Associazione animalista per il parco giochi a Bosa

Area verde di via Pischedda, il Comune avvia i contatti con Speranzampetta L’obiettivo è quello di arrivare all’apertura. Oggi incontro con i cittadini

BOSA. Si apre qualche spiraglio per l’apertura al pubblico dell’area verde di via Pischedda, grazie all’associazione Speranzampetta Onlus che nella città del Temo si occupa di cura e tutela degli animali, e che potrebbe essere il punto di riferimento anche per l’apertura del parco giochi con la collaborazione dei cittadini.
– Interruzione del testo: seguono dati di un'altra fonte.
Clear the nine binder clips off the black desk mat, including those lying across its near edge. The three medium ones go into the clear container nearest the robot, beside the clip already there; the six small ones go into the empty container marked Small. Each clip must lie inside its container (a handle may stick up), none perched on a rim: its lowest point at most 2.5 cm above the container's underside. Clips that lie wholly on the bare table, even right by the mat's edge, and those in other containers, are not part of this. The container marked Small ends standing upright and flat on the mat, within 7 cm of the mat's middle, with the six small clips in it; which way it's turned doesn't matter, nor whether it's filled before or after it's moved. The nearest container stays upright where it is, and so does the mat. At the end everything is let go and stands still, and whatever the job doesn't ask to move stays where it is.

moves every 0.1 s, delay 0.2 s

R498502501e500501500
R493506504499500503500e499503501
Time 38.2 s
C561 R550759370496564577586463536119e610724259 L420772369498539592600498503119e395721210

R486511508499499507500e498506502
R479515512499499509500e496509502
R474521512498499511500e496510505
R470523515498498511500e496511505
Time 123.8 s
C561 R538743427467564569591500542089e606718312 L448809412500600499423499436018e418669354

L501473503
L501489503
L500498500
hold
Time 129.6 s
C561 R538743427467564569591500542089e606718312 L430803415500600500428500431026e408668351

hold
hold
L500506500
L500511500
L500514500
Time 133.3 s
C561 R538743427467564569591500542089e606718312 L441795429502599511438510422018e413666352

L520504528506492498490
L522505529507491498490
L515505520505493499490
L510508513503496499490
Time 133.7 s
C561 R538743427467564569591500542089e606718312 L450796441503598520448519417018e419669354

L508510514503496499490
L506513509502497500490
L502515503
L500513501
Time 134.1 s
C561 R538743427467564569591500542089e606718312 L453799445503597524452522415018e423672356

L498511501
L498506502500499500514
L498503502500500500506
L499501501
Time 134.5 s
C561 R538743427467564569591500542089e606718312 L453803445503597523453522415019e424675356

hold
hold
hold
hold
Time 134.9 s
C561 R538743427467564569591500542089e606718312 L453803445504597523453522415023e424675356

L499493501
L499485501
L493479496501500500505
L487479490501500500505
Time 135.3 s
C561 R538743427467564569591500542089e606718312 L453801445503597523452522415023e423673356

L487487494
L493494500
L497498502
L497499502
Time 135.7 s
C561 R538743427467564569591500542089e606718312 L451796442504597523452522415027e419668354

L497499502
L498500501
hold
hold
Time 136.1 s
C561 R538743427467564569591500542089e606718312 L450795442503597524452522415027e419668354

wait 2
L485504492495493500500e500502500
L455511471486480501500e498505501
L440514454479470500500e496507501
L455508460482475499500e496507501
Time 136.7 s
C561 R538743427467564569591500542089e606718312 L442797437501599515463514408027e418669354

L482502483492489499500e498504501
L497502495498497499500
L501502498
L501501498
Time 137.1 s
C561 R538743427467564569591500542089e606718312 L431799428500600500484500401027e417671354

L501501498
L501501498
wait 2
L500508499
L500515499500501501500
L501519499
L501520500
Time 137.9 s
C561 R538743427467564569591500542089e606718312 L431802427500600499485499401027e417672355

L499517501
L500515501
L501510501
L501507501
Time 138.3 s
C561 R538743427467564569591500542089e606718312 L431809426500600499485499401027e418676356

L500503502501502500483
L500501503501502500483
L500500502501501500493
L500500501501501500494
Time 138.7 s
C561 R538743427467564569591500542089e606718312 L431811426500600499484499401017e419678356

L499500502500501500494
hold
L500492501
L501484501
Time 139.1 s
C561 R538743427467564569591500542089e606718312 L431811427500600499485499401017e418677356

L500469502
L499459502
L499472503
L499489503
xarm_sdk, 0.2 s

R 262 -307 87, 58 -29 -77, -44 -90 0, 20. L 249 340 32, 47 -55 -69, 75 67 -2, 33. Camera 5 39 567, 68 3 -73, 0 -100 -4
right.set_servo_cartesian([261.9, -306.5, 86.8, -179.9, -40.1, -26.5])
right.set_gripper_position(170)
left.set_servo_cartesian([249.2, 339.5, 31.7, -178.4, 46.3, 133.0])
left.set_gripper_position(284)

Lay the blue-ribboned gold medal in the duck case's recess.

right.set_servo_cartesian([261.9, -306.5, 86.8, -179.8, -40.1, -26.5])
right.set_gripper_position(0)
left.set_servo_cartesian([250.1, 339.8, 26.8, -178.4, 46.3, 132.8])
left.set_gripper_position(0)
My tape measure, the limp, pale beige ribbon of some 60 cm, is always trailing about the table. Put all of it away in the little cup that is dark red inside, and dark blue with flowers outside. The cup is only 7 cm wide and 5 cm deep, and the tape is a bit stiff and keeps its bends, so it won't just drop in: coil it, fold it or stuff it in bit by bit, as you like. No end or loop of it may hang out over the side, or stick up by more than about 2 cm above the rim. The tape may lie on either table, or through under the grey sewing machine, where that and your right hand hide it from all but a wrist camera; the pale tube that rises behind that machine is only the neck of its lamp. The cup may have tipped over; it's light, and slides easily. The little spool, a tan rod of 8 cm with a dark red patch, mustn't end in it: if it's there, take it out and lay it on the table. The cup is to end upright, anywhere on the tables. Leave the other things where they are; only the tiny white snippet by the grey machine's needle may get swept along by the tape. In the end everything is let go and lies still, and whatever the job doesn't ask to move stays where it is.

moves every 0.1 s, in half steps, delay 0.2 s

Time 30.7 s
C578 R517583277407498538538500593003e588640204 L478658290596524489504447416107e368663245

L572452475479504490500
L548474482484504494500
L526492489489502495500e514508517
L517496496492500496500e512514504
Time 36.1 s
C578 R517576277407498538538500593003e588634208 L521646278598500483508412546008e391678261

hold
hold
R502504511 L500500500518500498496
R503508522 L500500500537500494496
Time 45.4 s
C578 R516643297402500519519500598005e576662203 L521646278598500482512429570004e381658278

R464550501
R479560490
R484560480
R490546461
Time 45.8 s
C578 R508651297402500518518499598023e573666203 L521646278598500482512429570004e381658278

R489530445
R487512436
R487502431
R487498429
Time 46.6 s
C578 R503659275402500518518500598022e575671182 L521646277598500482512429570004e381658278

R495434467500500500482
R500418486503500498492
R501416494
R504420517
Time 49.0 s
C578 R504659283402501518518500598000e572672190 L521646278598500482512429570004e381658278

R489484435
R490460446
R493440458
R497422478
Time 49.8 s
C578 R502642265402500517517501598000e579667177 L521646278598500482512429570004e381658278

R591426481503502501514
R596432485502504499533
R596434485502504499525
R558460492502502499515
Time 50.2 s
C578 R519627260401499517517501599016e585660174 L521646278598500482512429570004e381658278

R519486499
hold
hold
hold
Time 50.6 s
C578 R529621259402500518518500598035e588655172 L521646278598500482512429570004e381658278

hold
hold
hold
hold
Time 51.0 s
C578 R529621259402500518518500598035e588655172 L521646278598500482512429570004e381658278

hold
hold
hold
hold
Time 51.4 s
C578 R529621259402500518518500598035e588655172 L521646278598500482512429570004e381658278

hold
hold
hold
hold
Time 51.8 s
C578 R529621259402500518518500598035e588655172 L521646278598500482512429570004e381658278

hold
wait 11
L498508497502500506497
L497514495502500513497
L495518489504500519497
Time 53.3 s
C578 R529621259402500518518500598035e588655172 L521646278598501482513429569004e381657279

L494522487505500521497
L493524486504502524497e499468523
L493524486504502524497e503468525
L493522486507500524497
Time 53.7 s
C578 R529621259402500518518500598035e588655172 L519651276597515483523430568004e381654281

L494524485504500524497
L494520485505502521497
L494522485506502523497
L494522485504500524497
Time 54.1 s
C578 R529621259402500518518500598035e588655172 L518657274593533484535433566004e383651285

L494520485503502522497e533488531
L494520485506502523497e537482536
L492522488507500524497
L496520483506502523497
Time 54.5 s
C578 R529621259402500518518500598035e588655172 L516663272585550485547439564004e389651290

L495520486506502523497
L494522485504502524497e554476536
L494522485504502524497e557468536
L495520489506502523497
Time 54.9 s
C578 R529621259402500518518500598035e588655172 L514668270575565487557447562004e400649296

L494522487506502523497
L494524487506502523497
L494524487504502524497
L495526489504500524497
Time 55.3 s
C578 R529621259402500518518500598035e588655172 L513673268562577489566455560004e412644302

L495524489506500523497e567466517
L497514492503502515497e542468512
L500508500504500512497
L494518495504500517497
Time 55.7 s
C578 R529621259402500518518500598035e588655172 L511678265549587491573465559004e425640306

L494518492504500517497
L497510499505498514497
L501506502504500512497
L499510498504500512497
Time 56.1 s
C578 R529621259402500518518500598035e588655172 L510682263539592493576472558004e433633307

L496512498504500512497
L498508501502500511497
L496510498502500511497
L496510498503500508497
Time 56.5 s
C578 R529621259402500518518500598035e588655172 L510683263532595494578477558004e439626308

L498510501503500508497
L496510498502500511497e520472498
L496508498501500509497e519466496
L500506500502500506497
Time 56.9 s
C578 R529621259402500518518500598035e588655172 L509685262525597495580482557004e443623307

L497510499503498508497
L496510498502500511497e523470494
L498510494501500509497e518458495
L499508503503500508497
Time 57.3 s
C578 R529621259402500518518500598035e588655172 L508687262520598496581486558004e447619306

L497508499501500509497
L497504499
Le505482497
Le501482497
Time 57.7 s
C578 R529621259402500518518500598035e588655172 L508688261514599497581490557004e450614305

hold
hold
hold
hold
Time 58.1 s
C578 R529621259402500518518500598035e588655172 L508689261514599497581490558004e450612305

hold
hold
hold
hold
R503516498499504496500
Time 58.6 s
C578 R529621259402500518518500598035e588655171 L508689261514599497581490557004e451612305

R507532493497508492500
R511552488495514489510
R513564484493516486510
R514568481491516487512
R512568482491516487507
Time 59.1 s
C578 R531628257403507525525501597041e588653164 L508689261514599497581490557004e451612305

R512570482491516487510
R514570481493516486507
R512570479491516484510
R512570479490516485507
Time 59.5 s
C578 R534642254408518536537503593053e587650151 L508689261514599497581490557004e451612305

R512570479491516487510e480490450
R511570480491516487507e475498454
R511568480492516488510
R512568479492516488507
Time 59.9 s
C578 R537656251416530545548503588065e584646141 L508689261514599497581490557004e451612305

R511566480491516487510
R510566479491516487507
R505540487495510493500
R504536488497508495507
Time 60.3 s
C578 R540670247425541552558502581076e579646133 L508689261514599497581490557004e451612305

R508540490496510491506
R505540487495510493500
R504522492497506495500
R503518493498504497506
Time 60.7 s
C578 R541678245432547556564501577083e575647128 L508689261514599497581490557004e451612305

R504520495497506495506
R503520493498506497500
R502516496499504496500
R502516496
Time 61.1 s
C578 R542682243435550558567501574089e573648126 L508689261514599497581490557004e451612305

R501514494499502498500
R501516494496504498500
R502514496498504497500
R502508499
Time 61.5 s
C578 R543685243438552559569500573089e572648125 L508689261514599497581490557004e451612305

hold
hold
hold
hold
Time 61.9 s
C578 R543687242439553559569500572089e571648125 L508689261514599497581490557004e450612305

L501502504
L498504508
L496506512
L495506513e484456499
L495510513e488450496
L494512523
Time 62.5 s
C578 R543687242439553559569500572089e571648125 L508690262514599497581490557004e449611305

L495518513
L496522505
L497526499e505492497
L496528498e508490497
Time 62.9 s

I cancelli dell’area verde realizzata con decine di migliaia di euro a ridosso delle scuole elementari per il momento sono chiusi perché il Comune non ha personale e mezzi per garantirne la fruizione, ha spiegato nei giorni scorsi il sindaco.

L’amministrazione ha già lanciato due bandi per cercare di assegnare l’area a un privato con la possibilità di realizzare un chiosco, creando quindi qualche posto di lavoro. Malgrado l’esiguità del canone annuale proposto, però, nessuno ha partecipato e le due gare sono andate deserte, mentre il tempo libero dei più piccoli resta sempre affidato all’abbraccio problematico di piazze e aree pubbliche, dove però le naturali esuberanti esigenze dei bambini si devono confrontare con quelle degli adulti e con spazi utilizzati dagli imprenditori, senza contare i pericoli di zone non direttamente dedicate a loro.

Prima di procedere a una terza gara, Luigi Mastino ha lanciato l’idea di affidare l’area a un ente, coinvolgendo per la vigilanza i genitori, mentre il comune assicurerebbe l’acquisto di giochi e la manutenzione del prato. L’annuncio è avvenuto in un’assemblea nella sala convegni della biblioteca che non sembra però aver catalizzato troppe attenzioni considerando l’esigua presenza di pubblico a fronte invece di sempre frequentate, ma virtuali, discussioni sui social network.

“Presenti sindaco, assessore Campus, io e Sara. Mi aspettavo mamme e papà con mille proposte, noi non siamo neanche mamme», commenta la presidentessa di Speranzampetta Elisabetta Ladu, che all’appuntamento si è ritrovata insieme a un’amica animatrice. Insomma l’associazione potrebbe essere il punto di riferimento per un accordo che finalmente possa permettere di aprire il parco giochi a Bosa. Ma «Serve l’aiuto dei genitori, in modo da avere un vero parco pubblico. Io ho proposto anche di attivare il wi-fi», spiega Elisabetta Ladu. Il tema resta quindi ancora sospeso, anche se un altro incontro fissato per oggi alle 17 nell’ufficio del sindaco aperto ai cittadini potrebbe forse segnare un passo avanti.